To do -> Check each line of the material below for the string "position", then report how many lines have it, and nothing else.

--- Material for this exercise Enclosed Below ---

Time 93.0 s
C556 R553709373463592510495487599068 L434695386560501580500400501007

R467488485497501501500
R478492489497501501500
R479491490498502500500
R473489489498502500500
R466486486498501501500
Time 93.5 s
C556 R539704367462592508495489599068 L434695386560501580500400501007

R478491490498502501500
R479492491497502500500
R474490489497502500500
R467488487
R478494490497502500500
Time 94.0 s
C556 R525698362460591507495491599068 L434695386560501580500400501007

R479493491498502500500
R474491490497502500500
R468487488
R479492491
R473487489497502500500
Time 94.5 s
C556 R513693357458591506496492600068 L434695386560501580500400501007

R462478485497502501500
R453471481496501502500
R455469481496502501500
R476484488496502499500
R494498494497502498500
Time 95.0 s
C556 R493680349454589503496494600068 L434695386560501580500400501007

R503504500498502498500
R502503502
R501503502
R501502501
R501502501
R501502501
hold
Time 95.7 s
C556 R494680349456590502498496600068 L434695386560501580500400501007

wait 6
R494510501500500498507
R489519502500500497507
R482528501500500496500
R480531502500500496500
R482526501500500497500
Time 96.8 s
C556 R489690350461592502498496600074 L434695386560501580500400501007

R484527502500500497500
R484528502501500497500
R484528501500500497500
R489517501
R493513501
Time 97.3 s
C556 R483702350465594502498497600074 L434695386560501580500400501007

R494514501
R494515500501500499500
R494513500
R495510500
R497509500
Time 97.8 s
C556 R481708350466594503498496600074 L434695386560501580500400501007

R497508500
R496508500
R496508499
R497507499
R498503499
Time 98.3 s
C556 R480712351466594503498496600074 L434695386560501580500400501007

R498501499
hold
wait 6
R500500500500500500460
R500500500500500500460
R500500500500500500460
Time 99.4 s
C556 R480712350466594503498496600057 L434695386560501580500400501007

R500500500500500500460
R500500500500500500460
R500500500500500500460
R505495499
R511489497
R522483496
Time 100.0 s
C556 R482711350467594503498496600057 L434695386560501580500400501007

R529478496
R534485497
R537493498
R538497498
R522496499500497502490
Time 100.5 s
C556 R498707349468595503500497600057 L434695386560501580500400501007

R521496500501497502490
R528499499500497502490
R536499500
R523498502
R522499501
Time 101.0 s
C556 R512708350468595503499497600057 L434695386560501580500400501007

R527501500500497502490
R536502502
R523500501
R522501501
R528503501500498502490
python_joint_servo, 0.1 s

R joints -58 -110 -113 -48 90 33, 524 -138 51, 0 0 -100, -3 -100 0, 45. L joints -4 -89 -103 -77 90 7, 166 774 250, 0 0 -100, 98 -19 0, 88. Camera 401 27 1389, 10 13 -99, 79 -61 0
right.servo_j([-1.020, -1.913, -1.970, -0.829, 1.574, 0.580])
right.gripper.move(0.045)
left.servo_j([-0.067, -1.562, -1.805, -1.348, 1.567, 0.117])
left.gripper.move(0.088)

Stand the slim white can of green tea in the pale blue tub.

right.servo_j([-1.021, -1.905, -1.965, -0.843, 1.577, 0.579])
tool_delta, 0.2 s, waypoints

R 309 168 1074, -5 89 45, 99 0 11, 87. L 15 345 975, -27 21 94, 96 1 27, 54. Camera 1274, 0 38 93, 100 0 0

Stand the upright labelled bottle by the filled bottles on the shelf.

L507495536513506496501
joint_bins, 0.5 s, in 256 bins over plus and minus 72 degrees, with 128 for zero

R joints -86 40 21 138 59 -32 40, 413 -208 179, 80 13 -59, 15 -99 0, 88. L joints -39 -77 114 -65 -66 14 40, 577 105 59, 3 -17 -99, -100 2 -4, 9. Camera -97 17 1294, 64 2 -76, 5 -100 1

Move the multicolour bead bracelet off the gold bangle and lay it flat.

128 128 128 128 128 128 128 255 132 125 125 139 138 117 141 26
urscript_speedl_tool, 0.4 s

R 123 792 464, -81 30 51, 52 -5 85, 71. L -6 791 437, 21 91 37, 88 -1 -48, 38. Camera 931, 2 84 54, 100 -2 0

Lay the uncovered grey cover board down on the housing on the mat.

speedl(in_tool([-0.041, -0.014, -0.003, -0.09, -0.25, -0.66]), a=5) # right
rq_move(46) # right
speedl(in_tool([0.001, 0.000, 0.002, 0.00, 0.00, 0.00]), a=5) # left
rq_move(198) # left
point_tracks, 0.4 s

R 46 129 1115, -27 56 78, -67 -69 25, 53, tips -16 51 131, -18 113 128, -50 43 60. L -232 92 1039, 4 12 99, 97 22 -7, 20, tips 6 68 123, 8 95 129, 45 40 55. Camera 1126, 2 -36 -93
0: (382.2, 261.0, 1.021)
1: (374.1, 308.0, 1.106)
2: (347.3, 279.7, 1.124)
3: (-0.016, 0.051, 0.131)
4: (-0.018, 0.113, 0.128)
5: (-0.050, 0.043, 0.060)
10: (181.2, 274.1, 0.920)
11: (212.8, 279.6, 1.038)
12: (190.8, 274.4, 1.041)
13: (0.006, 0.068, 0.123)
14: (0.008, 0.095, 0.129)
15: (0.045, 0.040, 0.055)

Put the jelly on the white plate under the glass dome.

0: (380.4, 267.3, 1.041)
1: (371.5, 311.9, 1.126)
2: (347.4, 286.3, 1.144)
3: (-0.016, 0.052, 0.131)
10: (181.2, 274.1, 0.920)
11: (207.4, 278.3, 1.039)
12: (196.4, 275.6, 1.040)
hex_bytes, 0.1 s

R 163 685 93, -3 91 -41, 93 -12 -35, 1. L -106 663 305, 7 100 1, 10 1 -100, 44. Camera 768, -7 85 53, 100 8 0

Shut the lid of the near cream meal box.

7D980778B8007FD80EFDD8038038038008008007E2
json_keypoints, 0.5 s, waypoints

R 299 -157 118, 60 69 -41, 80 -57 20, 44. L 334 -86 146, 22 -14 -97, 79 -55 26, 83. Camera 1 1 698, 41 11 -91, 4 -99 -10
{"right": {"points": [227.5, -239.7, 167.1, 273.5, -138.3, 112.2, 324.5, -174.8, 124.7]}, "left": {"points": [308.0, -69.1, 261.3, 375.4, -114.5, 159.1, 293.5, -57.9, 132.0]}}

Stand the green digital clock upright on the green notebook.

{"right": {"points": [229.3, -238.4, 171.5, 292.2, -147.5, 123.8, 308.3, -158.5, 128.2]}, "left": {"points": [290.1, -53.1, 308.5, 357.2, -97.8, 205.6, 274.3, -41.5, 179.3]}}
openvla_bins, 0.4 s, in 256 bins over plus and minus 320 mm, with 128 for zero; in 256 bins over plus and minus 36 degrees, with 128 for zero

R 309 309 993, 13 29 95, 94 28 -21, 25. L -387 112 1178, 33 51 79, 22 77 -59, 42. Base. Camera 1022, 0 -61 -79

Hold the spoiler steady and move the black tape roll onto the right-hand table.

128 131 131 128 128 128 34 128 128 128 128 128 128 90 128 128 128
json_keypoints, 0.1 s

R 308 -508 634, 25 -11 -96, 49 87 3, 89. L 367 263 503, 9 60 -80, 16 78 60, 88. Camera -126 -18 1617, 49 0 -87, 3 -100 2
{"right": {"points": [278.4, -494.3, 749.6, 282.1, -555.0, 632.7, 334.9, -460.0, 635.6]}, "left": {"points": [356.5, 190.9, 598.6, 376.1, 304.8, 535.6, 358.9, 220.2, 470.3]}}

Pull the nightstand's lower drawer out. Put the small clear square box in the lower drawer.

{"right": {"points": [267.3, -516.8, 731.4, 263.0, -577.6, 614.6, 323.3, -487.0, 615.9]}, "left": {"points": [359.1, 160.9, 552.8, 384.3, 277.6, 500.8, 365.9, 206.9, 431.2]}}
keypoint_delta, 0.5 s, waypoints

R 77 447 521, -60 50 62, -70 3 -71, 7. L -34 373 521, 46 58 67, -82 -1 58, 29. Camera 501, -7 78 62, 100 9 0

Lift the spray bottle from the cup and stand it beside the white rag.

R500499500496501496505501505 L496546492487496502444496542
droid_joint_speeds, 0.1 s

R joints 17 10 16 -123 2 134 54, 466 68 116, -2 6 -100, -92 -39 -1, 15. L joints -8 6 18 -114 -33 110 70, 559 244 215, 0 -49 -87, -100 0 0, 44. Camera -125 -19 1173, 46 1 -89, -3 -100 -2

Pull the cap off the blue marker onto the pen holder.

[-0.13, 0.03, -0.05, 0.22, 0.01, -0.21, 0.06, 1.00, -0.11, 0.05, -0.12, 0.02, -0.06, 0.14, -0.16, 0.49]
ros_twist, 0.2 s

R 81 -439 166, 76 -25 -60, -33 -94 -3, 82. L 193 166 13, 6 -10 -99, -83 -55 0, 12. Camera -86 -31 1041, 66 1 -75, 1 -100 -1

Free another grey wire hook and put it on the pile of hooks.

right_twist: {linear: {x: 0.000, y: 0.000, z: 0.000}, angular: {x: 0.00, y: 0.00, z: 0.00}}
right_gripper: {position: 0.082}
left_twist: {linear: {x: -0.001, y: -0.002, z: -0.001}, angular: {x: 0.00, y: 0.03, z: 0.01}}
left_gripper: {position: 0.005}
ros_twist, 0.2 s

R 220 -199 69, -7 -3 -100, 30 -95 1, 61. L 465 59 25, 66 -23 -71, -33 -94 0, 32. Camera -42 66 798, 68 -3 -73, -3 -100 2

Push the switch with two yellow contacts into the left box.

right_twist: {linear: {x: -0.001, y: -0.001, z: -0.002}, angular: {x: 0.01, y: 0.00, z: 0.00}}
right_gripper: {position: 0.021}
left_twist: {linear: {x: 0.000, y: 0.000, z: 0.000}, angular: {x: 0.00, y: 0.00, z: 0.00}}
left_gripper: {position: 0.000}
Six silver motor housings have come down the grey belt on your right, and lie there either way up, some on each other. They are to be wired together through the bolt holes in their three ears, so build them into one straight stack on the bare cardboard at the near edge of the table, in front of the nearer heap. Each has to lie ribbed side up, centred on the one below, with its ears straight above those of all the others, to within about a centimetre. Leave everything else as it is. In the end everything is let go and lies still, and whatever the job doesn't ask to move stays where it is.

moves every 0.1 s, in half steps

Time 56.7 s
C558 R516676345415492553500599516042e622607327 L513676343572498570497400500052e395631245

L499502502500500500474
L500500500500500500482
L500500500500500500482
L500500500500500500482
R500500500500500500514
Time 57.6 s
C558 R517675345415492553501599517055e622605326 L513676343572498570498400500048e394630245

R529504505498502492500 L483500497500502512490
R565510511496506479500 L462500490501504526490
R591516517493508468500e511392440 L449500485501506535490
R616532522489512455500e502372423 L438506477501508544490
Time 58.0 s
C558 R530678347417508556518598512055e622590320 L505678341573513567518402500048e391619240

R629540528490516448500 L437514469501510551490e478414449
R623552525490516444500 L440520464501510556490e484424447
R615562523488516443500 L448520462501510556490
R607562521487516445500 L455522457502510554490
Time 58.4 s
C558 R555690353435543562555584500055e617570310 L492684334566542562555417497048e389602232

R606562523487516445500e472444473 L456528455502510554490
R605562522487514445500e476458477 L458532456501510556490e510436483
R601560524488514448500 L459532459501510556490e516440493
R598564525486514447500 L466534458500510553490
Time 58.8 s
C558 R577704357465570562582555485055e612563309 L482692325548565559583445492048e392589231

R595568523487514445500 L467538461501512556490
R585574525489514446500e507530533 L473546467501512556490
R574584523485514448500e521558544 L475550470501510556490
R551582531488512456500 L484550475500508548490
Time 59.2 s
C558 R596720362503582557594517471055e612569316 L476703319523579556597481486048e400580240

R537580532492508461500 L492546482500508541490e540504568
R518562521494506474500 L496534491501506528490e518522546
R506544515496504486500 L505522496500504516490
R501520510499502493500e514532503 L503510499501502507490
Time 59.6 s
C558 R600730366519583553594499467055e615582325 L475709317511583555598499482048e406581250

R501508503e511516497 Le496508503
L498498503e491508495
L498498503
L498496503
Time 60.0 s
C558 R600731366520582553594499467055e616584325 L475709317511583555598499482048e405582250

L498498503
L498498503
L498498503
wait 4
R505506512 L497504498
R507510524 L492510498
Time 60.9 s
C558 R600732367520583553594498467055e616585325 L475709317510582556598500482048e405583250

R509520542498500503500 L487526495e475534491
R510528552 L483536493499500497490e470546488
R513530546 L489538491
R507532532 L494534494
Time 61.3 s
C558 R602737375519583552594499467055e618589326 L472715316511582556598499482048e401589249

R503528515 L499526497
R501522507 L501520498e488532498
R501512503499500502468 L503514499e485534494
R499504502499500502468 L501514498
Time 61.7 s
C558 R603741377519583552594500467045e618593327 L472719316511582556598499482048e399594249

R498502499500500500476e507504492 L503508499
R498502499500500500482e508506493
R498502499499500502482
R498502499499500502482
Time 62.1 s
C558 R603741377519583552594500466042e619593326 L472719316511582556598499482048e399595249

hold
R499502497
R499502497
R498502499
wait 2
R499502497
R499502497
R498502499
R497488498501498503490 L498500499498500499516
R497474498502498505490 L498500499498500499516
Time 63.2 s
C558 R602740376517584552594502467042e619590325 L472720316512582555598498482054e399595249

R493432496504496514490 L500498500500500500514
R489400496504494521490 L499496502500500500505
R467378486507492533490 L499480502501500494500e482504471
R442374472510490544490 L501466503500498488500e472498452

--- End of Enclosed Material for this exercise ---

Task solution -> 4